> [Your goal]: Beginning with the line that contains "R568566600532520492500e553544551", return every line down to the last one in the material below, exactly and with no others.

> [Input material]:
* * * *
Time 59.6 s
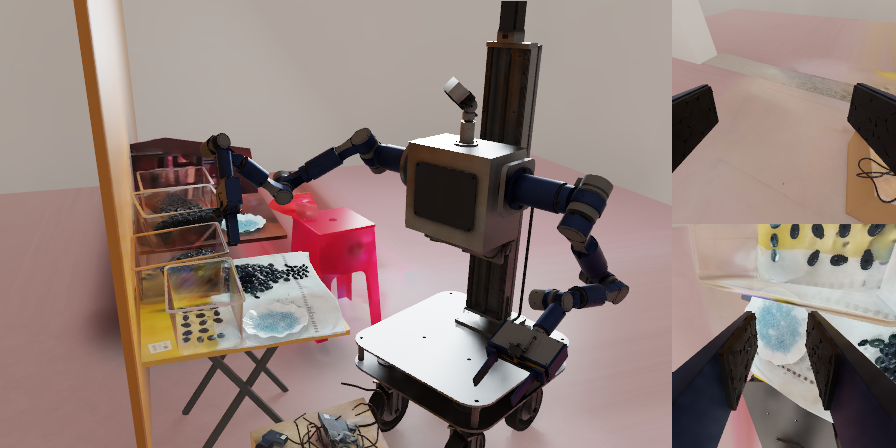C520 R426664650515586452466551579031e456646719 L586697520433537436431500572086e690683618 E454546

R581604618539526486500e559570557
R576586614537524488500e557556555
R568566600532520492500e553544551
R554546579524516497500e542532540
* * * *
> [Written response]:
R568566600532520492500e553544551
R554546579524516497500e542532540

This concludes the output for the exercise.